We think the reviewer would agree that it is not completely fair to say this format is too dense. We strive to provide extra clarifications to the reader, but we recognise that we are not always successful in this attempt.
Again for Equation 5 it is not clear what Lyapunov function you are referencing in Hopfield 1984. This looks to be most similar to Equation 7 or 11 in the 1984 paper, but the lack of notation formalization in this work makes it difficult to draw parallels.
We agree that this part may, again, confuse the reader, because the notation in the 1984 paper is different from the one used in this paper. In the revised version we clarify the relation between different notations in Appendix D.
The proof for Proposition 1 is somewhat difficult to follow. The Taylor expansion of the Lagrangian seems to make the implicit assumption that $ L(y) = 0.5 g(y)^2 $, which perhaps could be stated explicitly in the proof even though this is a common formulation. Past this, it is not clear to me why the second term shifts by the specified quantity, and how this is compensated by a similar shift in the first term. Some more verbose discussion here could help readers follow the proof.
We did not make any implicit assumptions in this proof. The only assumptions are those needed to define the memory model, so the Lagrange function is not restricted to the form the reviewer suggested. We recognise that the proof was too short and likely confusing to many potential readers. In a revised version we expand this proof substantially and put it in Appendix A.
The paper seems to have a significant focus on the energy function being non-discriminative on a non-compact region of state space. It may benefit a reader's understanding to have a short discussion on what this means, especially in the context of associative memories and physics inspired models.
We extend discussion on that topic. Additional comments appear in a new Figure 2, in the end of Section 2, in appendix on page 7.

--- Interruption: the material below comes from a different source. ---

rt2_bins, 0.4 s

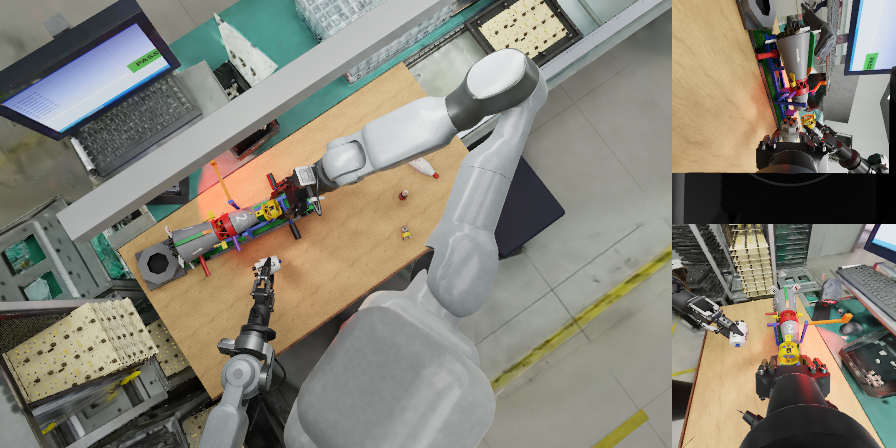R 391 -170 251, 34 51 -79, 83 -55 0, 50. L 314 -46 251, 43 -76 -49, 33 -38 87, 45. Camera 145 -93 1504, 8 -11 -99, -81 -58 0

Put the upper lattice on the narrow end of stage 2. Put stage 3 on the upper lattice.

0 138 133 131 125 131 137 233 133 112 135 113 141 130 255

Example 2 is the first time that the term "dead neuron" is linked directly to the ReLU activation. Dead neurons are referenced to Lu et al. 2019 in the introduction (line 091) but perhaps a short introduction to the term to ground this work would help a reader understand where the discussion is heading. Especially considering the term is then applied to other activations in Examples 3 and 4. What exactly is meant by a neuron being dead? This could be added to the introduction. Reading on, the definition of a dead neuron appears quite late in Section 2, which is already substantially through the paper. Is there some way to introduce the key concepts of the paper earlier?
Indeed, the definition of dead neurons appeared too late in the previous version of the paper. We provide an additional footnote in the introduction that informally explains what we mean by dead neurons. This explanation includes both old uses (ReLU) and new ones (softmax, layer norm).
There is a slight typesetting error on line 156: The equation is currently rendered like "$ W_{12} = W_{2}1^\top $", rather than "$ W_{12} = W_{21}^\top $" i.e. the "1" on the second matrix W is not subscript.
This typo is corrected.
Example 1 seems somewhat ill-defined in the edge cases. The given differential equation for y_i does not apply for y_1; what is the value of the weight matrix W_{10}? Should we treat this as 0? This would line up with my expectation of the MLP with feedback connections, but the formalization does not support it. Perhaps some discussion of the edge cases here would be beneficial.
We agree that the edge cases were not considered carefully. In the revision we explicitly write them down.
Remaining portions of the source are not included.